The analogy that springs to mind is the length of time it takes for an oil tanker to change direction compared to the agility of a speedboat.
 

Co-creation

Co-creation is the process of provider and client working closely together to drive both incremental improvements to the platform, as well as whole new feature sets, which in turn can uncover new services and markets.

Large software providers often find it difficult, and sometimes choose not to offer such opportunities when it comes to co-creation. The bureaucracy commonly seen in larger organisations prevents it; new ideas take much longer to be reviewed, agreed, and implemented. By the time it happens, the value in the first opportunity has passed.

In contrast, small providers are set-up to co-create. They are small, agile, and hungry for new features and functionality. The client enjoys the benefit of features specified around their processes – usually before any other clients, and the software partner gains new knowledge and experience. Everybody wins.
 

Customer Service

When it comes to customer service, the standard doesn’t get much higher than you’ll get with a small company.

Ever had the experience of trying to call Microsoft? It’s a maze of automated messages, number commands to follow, and endless time queuing; a common issue when it comes to communication with large providers.

Small software companies, however, are often focused on customer service; continually going the extra mile to ensure satisfaction.

The onboarding experience is another prime example of where small can outweigh big.

Small providers are often more responsive during the onboarding process – organising the necessary resources, be that training, consultancy or development, in a short space of time. There’s a level of personalisation delivered during onboarding, that large providers struggle to match.

Long after the onboarding is complete, small providers often do better than large when it comes to continuing the conversation with clients. Borrowing from another example here at Coyote, our development sprints are every 3 weeks and are partly driven by client suggestions. In keeping the conversation open with clients, we’re able to deliver features which answer the needs of clients, in a very short space of time. We’ve had several instances of an idea being suggested by a potential client in a meeting, and by the time said client had completed onboarding, their idea had made it into the product.
 

“It’s a win-win; the provider generates loyalty within their client base, and the client receives a service which perfectly fits their requirements.”


Everything boils down to a basic survival instinct. Small providers have a lot invested in every client; so more than anything, they want to retain happy clients. Those happy clients will often stay loyal to their software and speak positively about it to others.
 

Accessibility

I wanted to make a brief, but significant point on accessibility. When you partner with a small software company, you often get access to senior management. With a large software provider, it can take many emails or calls even to get close to the same level of seniority.

Access to key people when you need it helps to build trust on both sides and often speeds up decision making.
 

“Essentially, decisions are made quicker.”

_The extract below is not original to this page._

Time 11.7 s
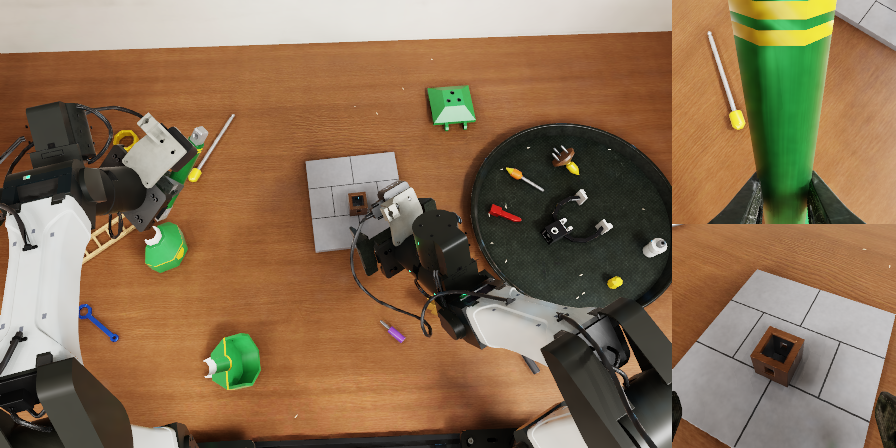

If you can’t get access to the main man or woman, chances are you’re not going to get the service you want. How many CEO’s of a large software company could you meet for breakfast?
 

Final thoughts

All of the elements mentioned above – agility, co-creation, service and accessibility, are critical to innovation. Innovation provides the basis for solutions to the problems currently experienced in commercial property.

By being agile and accessible, and through the processes of co-creation and service, innovation becomes almost a by-product. It becomes seemingly effortless. That’s an exaggeration, of course, but what I’m trying to say, is that small software providers will always offer the most innovative tools because they’re improving every day.

My advice for other small providers? Show your clients that you’re big enough to handle their business, yet small enough to care.